Update on the Role of Imaging in Clinical Staging and Restaging of Renal Cell Carcinoma Based on the AJCC 8th Edition, From the Special Series on Cancer Staging.

机构信息

Department of Radiology, University of Alabama at Birmingham, JTN 452, 619 19th St S, Birmingham, AL 35249.

Department of Radiology, Duke University Medical Center, Durham, NC.

出版信息

AJR Am J Roentgenol. 2021 Sep;217(3):541-555. doi: 10.2214/AJR.21.25493. Epub 2021 Mar 24.

Abstract

This article reviews the essential role of imaging in clinical staging and restaging of renal cell carcinoma (RCC).

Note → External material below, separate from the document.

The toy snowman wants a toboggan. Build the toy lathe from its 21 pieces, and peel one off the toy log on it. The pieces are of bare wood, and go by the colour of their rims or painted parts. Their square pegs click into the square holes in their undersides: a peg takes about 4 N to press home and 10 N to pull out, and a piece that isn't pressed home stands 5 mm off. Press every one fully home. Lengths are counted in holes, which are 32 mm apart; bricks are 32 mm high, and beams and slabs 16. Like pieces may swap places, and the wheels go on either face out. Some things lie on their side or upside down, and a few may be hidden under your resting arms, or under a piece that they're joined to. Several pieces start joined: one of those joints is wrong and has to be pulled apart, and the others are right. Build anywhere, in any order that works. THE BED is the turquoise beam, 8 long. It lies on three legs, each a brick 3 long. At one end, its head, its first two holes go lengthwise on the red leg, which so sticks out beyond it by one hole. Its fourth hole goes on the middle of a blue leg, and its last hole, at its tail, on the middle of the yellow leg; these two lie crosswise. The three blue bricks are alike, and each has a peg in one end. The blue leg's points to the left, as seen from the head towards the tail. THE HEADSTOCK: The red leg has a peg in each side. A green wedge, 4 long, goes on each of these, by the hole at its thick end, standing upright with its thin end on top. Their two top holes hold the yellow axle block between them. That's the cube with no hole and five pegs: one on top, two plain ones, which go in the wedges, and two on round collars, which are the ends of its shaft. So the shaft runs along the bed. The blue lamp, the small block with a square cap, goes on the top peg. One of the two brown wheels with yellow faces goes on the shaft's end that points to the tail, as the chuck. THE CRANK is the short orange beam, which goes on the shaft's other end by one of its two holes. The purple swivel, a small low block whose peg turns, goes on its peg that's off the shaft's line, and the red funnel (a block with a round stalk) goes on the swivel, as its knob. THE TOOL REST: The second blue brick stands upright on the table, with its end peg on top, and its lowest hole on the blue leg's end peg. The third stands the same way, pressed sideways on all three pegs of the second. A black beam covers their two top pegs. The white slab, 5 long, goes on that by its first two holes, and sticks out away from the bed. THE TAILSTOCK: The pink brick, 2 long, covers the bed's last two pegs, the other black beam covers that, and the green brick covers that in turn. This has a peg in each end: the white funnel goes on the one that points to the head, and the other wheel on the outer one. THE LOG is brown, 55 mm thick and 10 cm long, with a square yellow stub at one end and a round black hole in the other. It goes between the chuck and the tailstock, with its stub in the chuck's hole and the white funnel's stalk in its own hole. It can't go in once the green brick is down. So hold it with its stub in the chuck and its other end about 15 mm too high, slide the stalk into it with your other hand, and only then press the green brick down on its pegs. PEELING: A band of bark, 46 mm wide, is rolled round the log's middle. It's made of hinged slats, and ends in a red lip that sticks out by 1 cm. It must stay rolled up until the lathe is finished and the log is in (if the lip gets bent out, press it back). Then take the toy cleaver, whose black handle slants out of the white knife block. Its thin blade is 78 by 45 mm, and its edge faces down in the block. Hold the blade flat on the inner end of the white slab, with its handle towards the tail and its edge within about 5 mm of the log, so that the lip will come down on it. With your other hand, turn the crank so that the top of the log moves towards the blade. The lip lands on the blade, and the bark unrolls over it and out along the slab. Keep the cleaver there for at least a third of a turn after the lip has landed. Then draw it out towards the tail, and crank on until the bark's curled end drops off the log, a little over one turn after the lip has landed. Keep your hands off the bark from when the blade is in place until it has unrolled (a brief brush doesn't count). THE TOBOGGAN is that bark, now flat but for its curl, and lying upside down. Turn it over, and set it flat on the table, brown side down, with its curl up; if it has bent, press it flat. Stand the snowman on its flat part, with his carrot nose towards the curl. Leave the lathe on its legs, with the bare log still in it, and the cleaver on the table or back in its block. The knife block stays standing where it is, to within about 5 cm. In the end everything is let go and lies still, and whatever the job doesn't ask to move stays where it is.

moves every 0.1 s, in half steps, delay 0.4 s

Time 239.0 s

To completely characterize and stage an indeterminate renal mass, renal CT or MRI without and with IV contrast administration is recommended. The critical items for initial clinical staging of an indeterminate renal mass or of a known RCC according to the TNM staging system are tumor size, renal sinus fat invasion, urinary collecting system invasion, perinephric fat invasion, venous invasion, adrenal gland invasion, invasion of the perirenal (Gerota) fascia, invasion into other adjacent organs, the presence of enlarged or pathologic regional (retroperitoneal) lymph nodes, and the presence of distant metastatic disease. Larger tumor size is associated with higher stage disease and invasiveness, lymph node spread, and distant metastatic disease. Imaging practice guidelines for clinical staging of RCC, as well as the role of renal mass biopsy, are highlighted. Specific findings associated with response of advanced cancer to antiangiogenic therapy and immunotherapy are discussed, as well as limitations of changes in tumor size after targeted therapy. The accurate clinical staging and restaging of RCC using renal CT or MRI provides important prognostic information and helps guide the optimal management of patients with RCC.

摘要

这篇文章回顾了影像学在肾细胞癌(RCC)临床分期和再分期中的重要作用。为了全面描述和分期不确定的肾脏肿块,建议进行肾 CT 或 MRI 检查,包括不使用和使用 IV 对比剂的检查。根据 TNM 分期系统,对不确定的肾脏肿块或已知 RCC 进行初始临床分期的关键项目包括肿瘤大小、肾窦脂肪侵犯、尿收集系统侵犯、肾周脂肪侵犯、静脉侵犯、肾上腺侵犯、肾周筋膜(Gerota 筋膜)侵犯、侵犯其他相邻器官、肿大或病理性区域(腹膜后)淋巴结的存在以及远处转移疾病的存在。较大的肿瘤大小与更高的分期疾病、侵袭性、淋巴结扩散和远处转移疾病相关。本文重点介绍了 RCC 临床分期的影像学实践指南以及肾肿块活检的作用。还讨论了与晚期癌症对抗血管生成治疗和免疫治疗反应相关的特定发现,以及靶向治疗后肿瘤大小变化的局限性。使用肾 CT 或 MRI 对 RCC 进行准确的临床分期和再分期可提供重要的预后信息,并有助于指导 RCC 患者的最佳管理。